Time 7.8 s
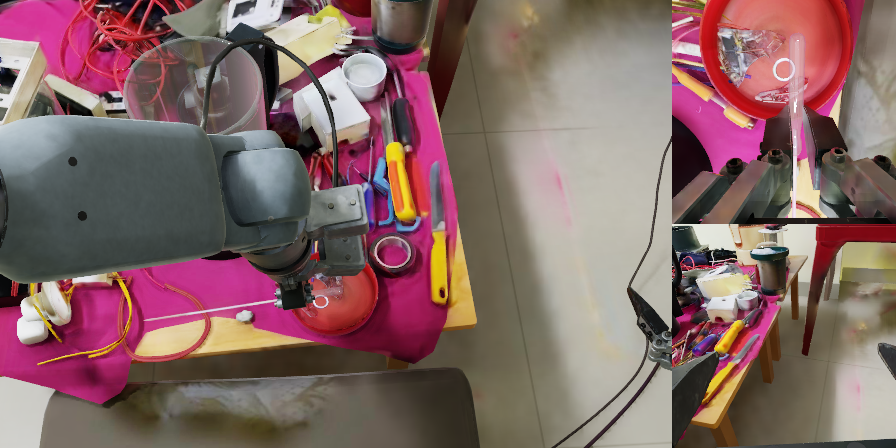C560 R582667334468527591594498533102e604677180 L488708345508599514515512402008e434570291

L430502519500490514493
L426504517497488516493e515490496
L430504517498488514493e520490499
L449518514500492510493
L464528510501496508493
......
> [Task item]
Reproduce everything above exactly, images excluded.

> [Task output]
Time 7.8 s
C560 R582667334468527591594498533102e604677180 L488708345508599514515512402008e434570291

L430502519500490514493
L426504517497488516493e515490496
L430504517498488514493e520490499
L449518514500492510493
L464528510501496508493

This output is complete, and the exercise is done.